Model | N | Mean APE | Median APE |
---|---|---|---|
gpt 3.5 turbo | 600 | 11.80 % | 6.60 % |
Meta-Llama-3.1-8B-Instruct | 600 | 14.60 % | 8.60 % |
Mistral-7B-Instruct-v0.3 | 600 | 56.40 % | 21.30 % |
leo-hessianai-7b | 600 | 23.51 % | 11.77 % |
XGBoost (without text description) | 600 | 20.40 % | 8.80 % |
gpt 3.5 turbo | 6000 | 11.80 % | 6.60 % |
Meta-Llama-3.1-8B-Instruct | 6000 | 13.20 % | 7.40 % |
Mistral-7B-Instruct-v0.3 | 6000 | 12.60 % | 6.30 % |
leo-hessianai-7b-chat-bilingual | 6000 | 15.35 % | 8.60 % |
leo-hessianai-7b | 6000 | 13.08 % | 7.27 % |
XGBoost (without text description) | 6000 | 14.10 % | 7.50 % |
leo-hessianai-7b | 3000 | 15.34 % | 9.09 % |
leo-hessianai-7b | 1500 | 18.46 % | 11.07 % |
Interpretation and conclusion
Our results show that the open source models tested so far only come close to the accuracy of OpenAI's model with a significantly higher number of training observations.
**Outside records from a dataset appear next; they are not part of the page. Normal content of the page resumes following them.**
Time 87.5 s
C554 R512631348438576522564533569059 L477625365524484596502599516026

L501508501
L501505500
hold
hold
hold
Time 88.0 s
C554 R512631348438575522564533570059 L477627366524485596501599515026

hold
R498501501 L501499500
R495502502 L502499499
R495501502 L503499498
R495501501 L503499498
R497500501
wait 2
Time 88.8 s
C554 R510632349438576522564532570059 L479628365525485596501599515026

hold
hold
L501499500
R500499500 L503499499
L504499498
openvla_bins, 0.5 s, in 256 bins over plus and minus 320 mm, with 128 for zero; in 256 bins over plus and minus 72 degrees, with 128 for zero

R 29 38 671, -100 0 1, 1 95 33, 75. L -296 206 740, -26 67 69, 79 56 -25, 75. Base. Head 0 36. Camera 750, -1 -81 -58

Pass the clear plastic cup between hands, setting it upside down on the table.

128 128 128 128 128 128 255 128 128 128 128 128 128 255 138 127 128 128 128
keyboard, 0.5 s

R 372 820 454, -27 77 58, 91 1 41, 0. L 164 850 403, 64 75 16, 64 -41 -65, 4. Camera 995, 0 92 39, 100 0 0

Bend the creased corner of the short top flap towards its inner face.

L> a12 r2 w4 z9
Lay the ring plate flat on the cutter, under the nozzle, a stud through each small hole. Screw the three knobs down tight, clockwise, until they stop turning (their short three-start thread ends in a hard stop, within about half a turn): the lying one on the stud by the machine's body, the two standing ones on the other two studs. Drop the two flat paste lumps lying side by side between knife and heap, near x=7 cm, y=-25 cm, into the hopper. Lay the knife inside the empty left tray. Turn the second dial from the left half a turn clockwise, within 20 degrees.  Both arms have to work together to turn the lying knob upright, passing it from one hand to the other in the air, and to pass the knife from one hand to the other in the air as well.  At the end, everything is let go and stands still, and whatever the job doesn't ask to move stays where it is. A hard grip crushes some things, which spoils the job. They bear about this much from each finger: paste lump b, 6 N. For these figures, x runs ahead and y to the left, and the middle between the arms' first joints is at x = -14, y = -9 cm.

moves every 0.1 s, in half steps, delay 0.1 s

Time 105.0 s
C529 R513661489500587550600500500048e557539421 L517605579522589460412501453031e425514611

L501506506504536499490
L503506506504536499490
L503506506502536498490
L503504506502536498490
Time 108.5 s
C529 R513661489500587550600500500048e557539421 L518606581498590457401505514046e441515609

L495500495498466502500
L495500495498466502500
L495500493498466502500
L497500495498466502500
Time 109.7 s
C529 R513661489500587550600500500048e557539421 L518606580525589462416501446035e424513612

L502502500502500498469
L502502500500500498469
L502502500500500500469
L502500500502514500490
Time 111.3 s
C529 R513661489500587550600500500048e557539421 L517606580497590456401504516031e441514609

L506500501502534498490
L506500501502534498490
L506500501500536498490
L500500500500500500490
An increasing number of training observations has a positive effect on the prediction quality. We illustrate this with leo-hessianai-7b, among others, by gradually increasing the number. XGBoost is outperformed and the text description thus brings real added value to the forecast. To be fair, it should be noted that the openAI model is much larger (approx. 25 x) than the models we tested open-source. However, ignoring the higher number of training observations, the Mistral-7b-Instruct outperforms the openAI model in terms of accuracy when following the median APE (6.3 vs. 6.6 %). We conclude that the open-source models can certainly keep up and assume that with larger open-source models it could also be observed that fewer training observations are required to achieve high accuracy. However, in order to fine-tune larger models ourselves, a computing infrastructure is required that we can only access via cloud providers. This could be an exciting continuation of our experiments.